Antarctica, regarded as one of the world’s last true frontiers, is under threat.
Global warming is known to be wreaking havoc on the polar ice caps of the earth’s southernmost region and relentless efforts by multinational energy firms to tap the massive volumes of oil and gas under its frigid surface are also to blamed. But there’s another insidious, though no less real, source of danger: humans.
The continent has long been protected by multilateral agreements as a natural reserve where military activity is banned and scientific exploration is the major pursuit. But despite this, and its remoteness, rapidly rising human activity in the area is threatening its biodiversity, according to a study published in the peer-reviewed scientific journal PLOS.

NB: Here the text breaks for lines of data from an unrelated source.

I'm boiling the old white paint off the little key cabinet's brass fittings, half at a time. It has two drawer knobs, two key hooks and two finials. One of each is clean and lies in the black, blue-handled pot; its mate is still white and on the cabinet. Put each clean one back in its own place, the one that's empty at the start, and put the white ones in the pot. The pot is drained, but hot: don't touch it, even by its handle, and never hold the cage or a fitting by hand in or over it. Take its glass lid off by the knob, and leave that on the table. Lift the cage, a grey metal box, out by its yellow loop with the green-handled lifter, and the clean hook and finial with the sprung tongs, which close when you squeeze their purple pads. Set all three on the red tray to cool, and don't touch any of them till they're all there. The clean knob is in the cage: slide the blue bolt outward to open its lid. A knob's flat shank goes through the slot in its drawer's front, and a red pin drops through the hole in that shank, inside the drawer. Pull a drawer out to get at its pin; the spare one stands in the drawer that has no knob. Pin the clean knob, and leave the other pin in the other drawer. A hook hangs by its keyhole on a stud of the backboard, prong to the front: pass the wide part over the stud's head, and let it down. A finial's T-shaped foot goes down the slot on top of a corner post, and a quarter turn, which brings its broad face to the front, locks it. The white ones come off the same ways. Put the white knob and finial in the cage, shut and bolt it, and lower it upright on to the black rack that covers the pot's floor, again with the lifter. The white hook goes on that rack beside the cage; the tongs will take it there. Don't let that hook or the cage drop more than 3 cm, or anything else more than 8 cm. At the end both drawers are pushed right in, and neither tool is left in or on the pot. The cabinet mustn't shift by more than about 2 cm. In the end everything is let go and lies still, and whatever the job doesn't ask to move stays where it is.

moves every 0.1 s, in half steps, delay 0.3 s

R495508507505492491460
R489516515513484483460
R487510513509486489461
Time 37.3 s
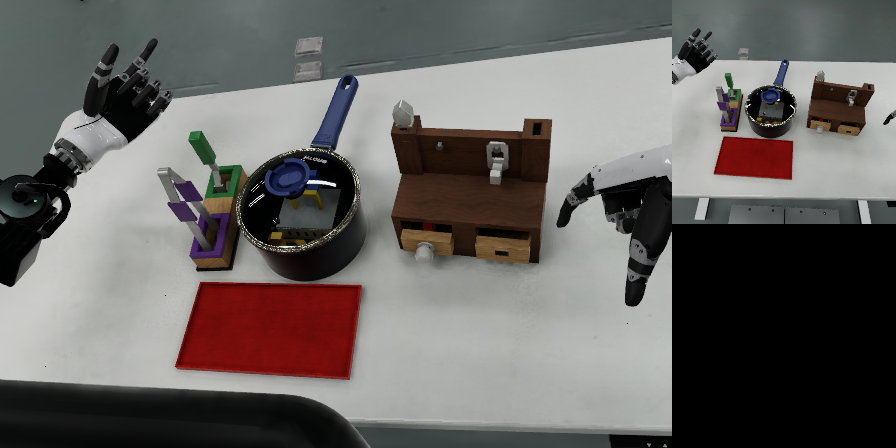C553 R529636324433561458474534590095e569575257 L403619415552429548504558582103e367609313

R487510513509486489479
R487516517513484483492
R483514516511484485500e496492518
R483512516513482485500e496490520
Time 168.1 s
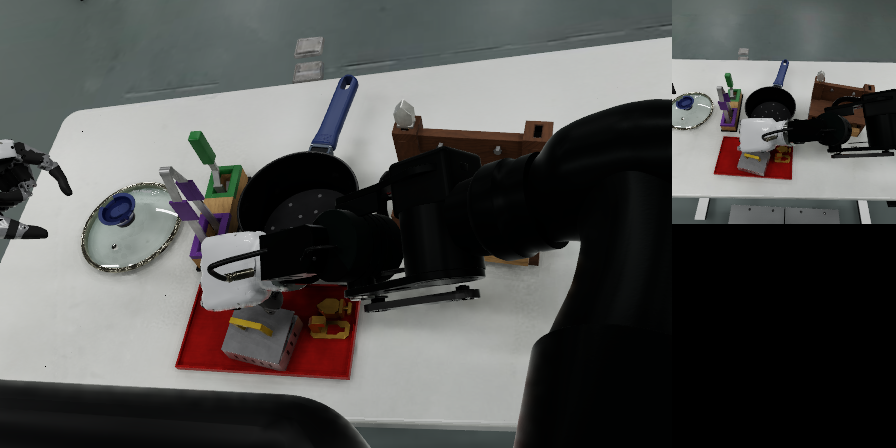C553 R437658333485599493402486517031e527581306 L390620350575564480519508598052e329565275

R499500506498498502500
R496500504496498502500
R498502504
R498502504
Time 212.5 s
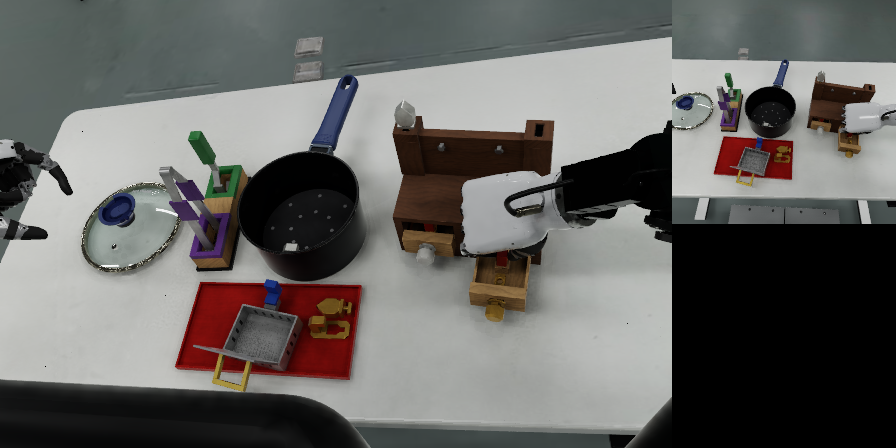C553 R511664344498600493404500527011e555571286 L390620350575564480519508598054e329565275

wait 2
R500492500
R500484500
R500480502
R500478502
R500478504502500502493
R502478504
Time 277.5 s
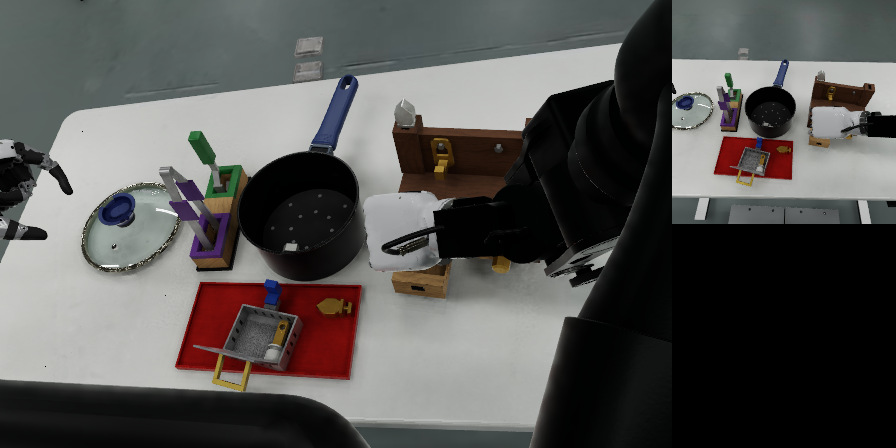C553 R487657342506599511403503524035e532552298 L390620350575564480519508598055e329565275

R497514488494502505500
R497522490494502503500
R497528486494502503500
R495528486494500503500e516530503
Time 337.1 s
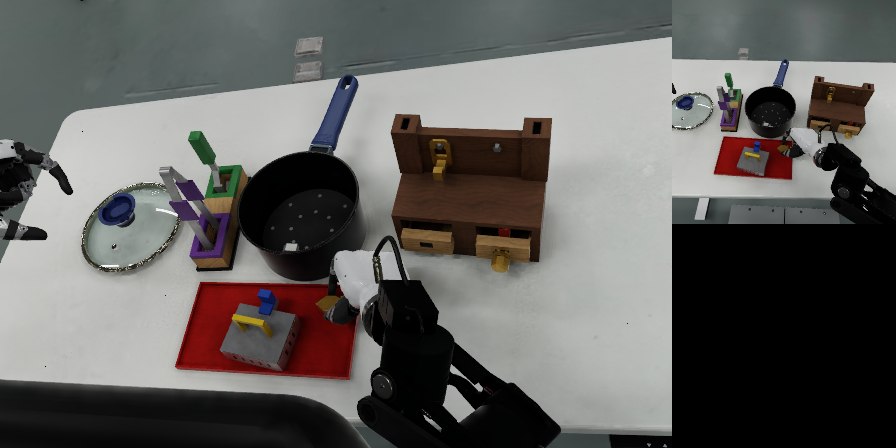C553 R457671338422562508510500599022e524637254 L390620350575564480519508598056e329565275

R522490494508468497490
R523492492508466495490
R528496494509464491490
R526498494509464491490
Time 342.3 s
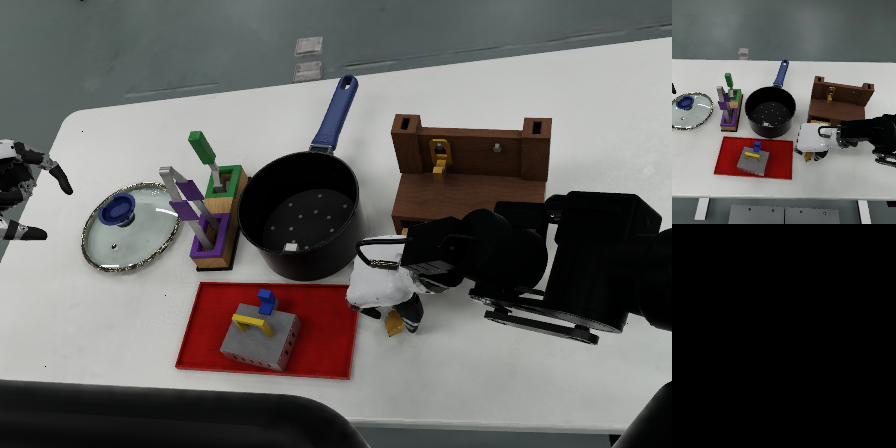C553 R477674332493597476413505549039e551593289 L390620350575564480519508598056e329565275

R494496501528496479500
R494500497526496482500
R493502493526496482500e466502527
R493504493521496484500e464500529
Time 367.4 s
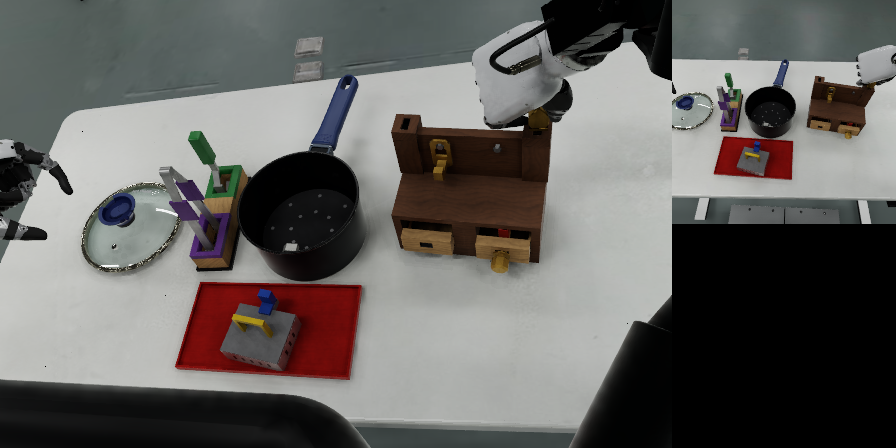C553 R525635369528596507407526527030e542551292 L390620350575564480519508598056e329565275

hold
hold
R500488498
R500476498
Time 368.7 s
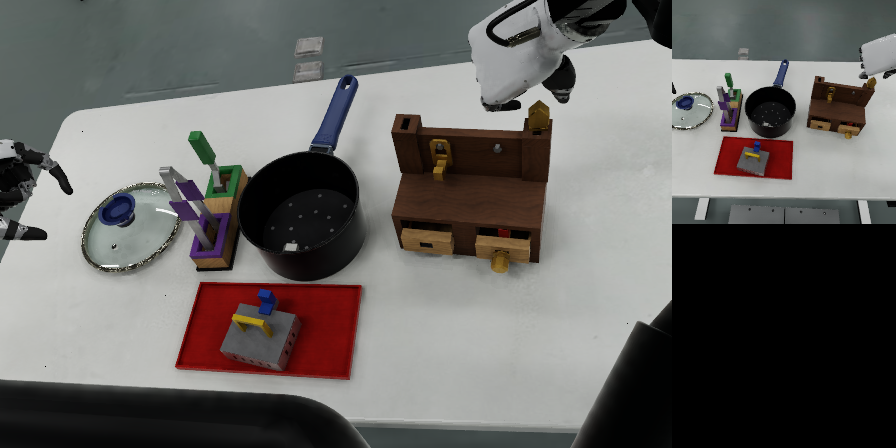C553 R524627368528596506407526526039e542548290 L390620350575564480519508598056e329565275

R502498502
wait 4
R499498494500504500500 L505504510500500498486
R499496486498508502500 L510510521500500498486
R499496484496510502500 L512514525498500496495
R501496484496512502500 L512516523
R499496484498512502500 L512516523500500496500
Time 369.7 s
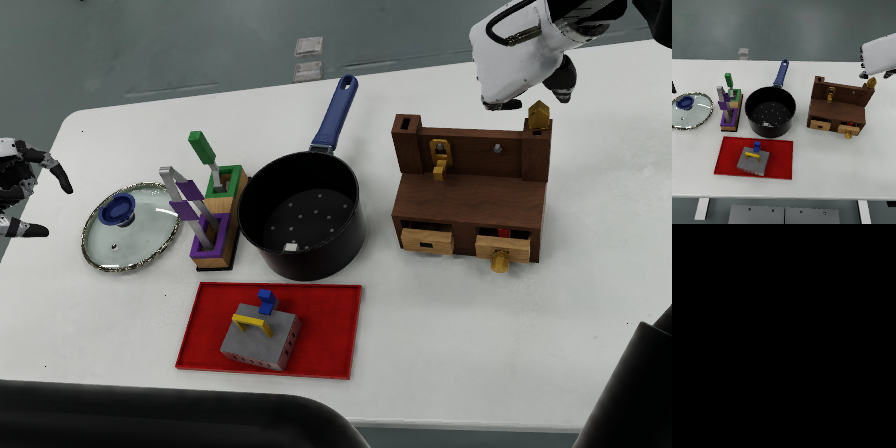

Tourism, for example, is booming in the region. The number of visitors has surged from only about 5,000 in 1990 to 40,000 annually at present. Research facilities and other infrastructure are also mushrooming in the area, further threatening its pristine environment.
According to the authors of the study, Antarctica is one of the planet’s least protected regions. Only 1.5 percent of its ice-free zone, which contains most of the continent’s native species, has been formally designated as protected areas. And these 55 protected areas are very close to sites of high human activity, and therefore threatened by the entry of species from outside the continent.
“By any measure, Antarctic biodiversity is poorly protected by reserves, and those reserves are threatened,” the study said.